Я кинулся к двери, где по-прежнему стоял мой посетитель, вежливо ожидая приглашения войти, и закричал:
— Господин де Соллар! С прихода вашей жены не прошло и двух часов, а здесь уже настоящий ад! Мне уже угрожали по телефону сначала вы, потом ваша теща, а теперь ее адвокат. У вашей жены был припадок эпилепсии и Бог знает что еще. Мне неприятно это говорить, но мне не нужна ни ваша жена, ни ваша теща, ни ваш адвокат, ни весь этот бедлам! Сделайте одолжение, заберите ее домой, иначе я…
Тут я осекся. Я хотел сказать, что вызову полицию, но слова словно застряли у меня в горле. Оглянувшись, я, к своему удивлению, увидел, что Элизабет бормочет что-то в телефонную трубку, не отрывая взгляда от меня и моего незваного гостя, который тонким голосом, странно не соответствующим его рослой фигуре, произнес буквально следующее:
— Боюсь, что здесь какое-то недоразумение. Я совсем не тот человек, за которого вы меня принимаете. Меня зовут Джефри Лившиц. Я профессор литературы Калифорнийского университета и большой ваш поклонник. В этом доме живет мой приятель, который тоже является вашим постоянным читателем, и, когда я сегодня, сидя у него, заговорил о вас, он сказал, что вы его сосед. Я хотел позвонить, но не нашел вашей фамилии в телефонной книге и решил, что позвоню прямо в дверь. Извините, я, кажется, вам помешал.
— Вы мне совсем не помешали. Я очень рад тому, что вы мой читатель, но сейчас здесь действительно творится что-то невообразимое. Вы надолго в Нью-Йорке?
— На неделю.
— Вы не могли бы зайти завтра?
— Разумеется.
— Тогда завтра в одиннадцать утра.
— Прекрасно. Для меня это большая честь. Еще раз извините за вторжение…
Я заверил профессора Лившица, что буду очень рад его видеть, и он ушел.

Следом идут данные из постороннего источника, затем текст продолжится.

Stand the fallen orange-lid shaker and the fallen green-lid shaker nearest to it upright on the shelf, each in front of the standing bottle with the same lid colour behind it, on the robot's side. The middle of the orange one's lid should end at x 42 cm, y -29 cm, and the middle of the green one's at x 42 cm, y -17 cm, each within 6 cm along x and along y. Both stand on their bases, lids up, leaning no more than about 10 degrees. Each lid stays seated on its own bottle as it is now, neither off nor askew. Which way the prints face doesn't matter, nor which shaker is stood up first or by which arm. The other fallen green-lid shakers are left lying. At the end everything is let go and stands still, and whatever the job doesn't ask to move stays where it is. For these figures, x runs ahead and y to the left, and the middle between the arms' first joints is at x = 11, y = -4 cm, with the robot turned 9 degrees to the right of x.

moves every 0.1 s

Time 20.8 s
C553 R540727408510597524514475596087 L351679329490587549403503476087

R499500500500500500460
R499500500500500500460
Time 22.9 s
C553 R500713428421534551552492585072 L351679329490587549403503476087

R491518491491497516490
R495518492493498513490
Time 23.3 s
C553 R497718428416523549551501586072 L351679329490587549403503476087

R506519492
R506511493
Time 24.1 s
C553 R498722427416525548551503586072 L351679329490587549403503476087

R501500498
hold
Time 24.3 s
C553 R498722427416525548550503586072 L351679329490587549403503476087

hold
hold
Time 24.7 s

Элизабет положила трубку и застыла на месте, словно ожидая, что я подойду к ней. Я остановился в нескольких шагах и сказал:
— Извините меня. Вы замечательная женщина, но я не могу сражаться с вашим мужем, вашей матерью, а теперь еще и с ее адвокатом. Что ему было нужно? Зачем он звонил?
— Они все просто безумцы. Но я слышала, что вы сказали этому человеку, которого приняли за моего мужа, и обещаю вам, что больше вас не побеспокою. То, что сегодня случилось, лишний раз доказывает, что мне остается лишь один выход. Хочу только заметить, что вы поставили неверный диагноз. Это не эпилепсия.
— А что же тогда?
— Врачи сами не знают. Что-то вроде гиперестезии, которую я унаследовала неизвестно от кого, может быть от нашего общего предка. Как, кстати, называется его книга?